Israël pour Ahmad: le rêve américain au bord de la Méditerranée
Ahmad, jeune Palestinien issu du camp de réfugiés de Jénine, a passé le mur et trouvé un travail dans un food-truck rutilant à Haïfa, au bord de la Méditerranée, il rêve de parcourir le monde pour aider les plus pauvres. Et il sait de quoi il parle.

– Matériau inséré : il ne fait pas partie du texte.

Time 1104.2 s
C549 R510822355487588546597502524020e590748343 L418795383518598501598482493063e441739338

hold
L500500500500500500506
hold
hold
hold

C’était lors d’une soirée à Haïfa, deuxième ville d’Israël, réputée pour sa cohabitation judéo-arabe. Nous avons rencontré Maria, une serveuse arabe chrétienne surdiplômée qui rêve de quitter Israël pour ne pas «vivre au milieu des juifs». Dans un bar à clientèle arabe, j’ai récupéré le numéro d’un dealer de cannabis local – 80 shekels (20 francs suisses) le gramme.

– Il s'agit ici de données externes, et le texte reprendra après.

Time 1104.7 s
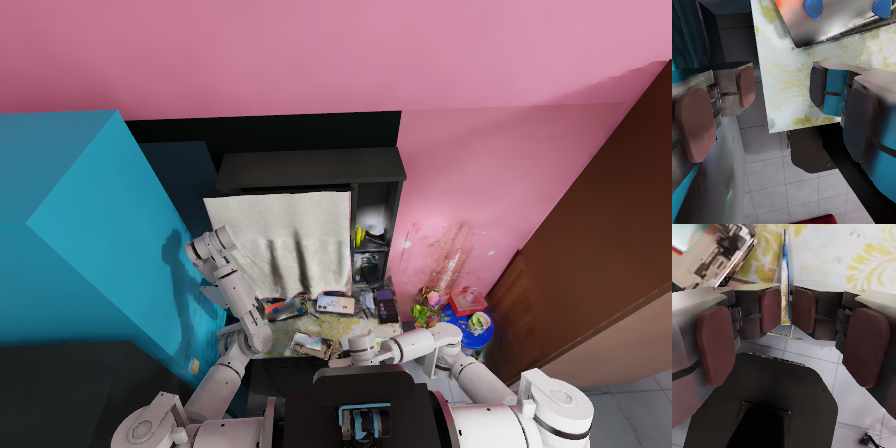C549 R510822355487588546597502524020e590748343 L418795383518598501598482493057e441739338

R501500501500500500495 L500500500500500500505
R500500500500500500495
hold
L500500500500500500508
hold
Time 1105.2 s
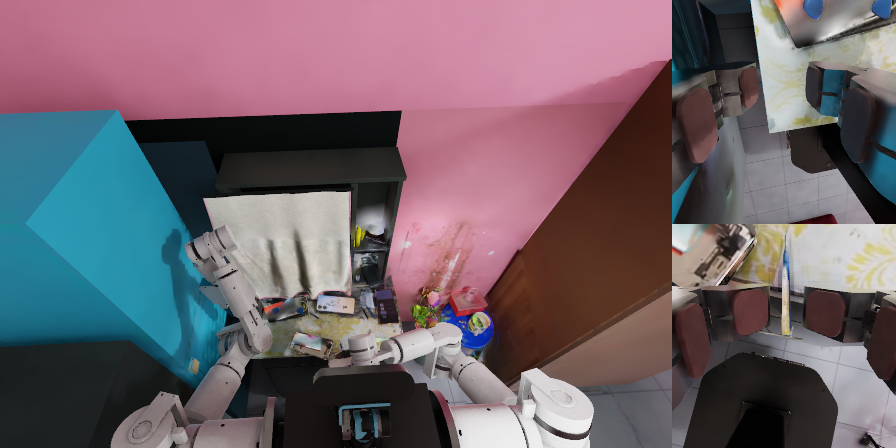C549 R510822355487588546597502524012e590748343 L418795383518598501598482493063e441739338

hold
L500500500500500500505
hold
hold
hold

Mais c’est une autre rencontre, au bord d’une route, qui nous a marqués – Lucien, le photojournaliste, et moi. Ahmad, jeune gaillard palestinien d’une vingtaine d’années, cuistot de food-truck et poseur Instagram à ses heures. Avec son sourire ravageur et l’air de vouloir avaler le monde, il cuit des steaks sous le néon rouge de son camion rétro. 80’s Burger, ça s’appelle.
- Une portion de frites, s’il te plaît.
Nous avons commandé en arabe, mais il s’obstine à nous répondre en anglais. Veut savoir si on a appris l’arabe au Maroc – question absurde, l’accent maghrébin se reconnaît à mille lieux et ce n’est pas le nôtre. Il parle arabe pourtant, à l’évidence. Pourquoi Ahmad, si flamboyant dans son camion rouge, rase-t-il les murs lorsqu’on lui parle sa langue?
Lorsqu’il découvre qu’on a appris la langue à Beyrouth, son visage s’éclaire. La méfiance se dénoue, la conversation aussi.